Saturday, September 16, 2017

Autumn: A Parable of Life

Home again!  From Maine through the Berkshires of western Massachusetts, to the Hudson River Valley and the Catskills of New York, and through the Poconos of Pennsylvania,  the foliage is beginning to show the colors of autumn.  The golden rod and the sumac trees along the roadside were sure signs of this seasonal change.  Autumn, a fact of nature, is also a parable of human life.   Samuel Johnson, at the age of forty wrote, “Vernal flowers, however beautiful and gay, are only intended by nature as preparatives to autumn fruits.”  

Everything experienced, discovered, learned, and felt in earlier years are but “preparatives" for our present autumn of life.  There is an autumn for us at forty years of age just as there is an autumn for us at seventy or eighty years.  All the previous years of living (vernal blooms of all sorts—and remember a rose is not without its thorns and we’ve all been pricked a time or two) have prepared us for whatever may be our present autumn.  Our foliage may be changing colors—our hair, if we still have any, has turned grey and our physical abilities and attractiveness may be waning, but our past is filled with “vernal flowers” of experiences, discoveries, learnings and feelings that were meant to produce autumn fruits.  Autumn (at whatever age) is a time of harvesting that fruit, of allowing all that has been experienced, discovered, learned and felt to shape the present moment.

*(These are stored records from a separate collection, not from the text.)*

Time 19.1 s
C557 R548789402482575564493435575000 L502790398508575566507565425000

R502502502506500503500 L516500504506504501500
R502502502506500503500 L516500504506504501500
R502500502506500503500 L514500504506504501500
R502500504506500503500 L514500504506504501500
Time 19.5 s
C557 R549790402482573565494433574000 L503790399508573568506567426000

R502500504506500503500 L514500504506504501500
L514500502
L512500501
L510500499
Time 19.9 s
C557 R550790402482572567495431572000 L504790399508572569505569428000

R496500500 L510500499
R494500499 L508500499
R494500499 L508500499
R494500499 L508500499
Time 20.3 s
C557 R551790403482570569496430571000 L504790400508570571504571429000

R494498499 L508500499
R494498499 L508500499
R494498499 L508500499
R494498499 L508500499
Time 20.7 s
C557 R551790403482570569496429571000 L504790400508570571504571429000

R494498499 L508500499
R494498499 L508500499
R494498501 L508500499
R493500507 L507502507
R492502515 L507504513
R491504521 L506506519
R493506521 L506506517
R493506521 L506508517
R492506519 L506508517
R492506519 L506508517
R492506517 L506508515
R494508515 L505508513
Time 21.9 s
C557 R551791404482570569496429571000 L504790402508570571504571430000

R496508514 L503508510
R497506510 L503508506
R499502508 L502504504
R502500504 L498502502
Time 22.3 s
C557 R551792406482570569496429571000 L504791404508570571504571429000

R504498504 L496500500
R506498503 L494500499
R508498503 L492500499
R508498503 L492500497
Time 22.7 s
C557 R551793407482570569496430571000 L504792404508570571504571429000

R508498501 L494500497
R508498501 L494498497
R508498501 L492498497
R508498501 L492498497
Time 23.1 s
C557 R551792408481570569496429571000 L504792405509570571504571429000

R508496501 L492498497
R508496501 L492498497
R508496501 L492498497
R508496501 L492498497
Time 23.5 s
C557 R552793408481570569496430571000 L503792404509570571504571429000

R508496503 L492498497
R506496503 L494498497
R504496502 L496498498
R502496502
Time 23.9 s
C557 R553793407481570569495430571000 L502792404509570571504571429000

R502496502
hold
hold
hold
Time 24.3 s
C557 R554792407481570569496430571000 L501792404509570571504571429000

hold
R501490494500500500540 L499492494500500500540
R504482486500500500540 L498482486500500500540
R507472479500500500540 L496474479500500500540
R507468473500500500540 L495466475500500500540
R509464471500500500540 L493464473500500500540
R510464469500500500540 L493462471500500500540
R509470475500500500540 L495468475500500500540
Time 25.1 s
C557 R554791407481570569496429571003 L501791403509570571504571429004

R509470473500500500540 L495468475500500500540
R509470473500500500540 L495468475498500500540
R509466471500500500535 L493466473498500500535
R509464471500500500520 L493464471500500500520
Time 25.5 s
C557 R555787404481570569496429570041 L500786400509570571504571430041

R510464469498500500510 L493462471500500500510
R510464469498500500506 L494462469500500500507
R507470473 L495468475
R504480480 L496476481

I didn’t want to be a grumpy old man at age forty and I don’t want to be a grumpy old man at three score and twenty plus 4!  I don’t want to spend my autumnal days complaining.  I don’t want to be a whiner.  I don’t want to be living in the past when my vernal flowers were blooming.  I want to live with all those flowers of the past being “preparatives” that have produced the fruit for my living now.


Who can deny that a spring bouquet of daffodils or roses make a beautiful sight?  But, may I suggest that an autumnal bouquet of oak, maple, and sumac leaves, along with a golden rod or two is just as beautiful and meaningful!  Hal Borland wrote, “Summer ends, and Autumn comes, and he who would have it otherwise would have high tide always and a full moon every night; and thus he would never know the rhythms that are at the heart of life.”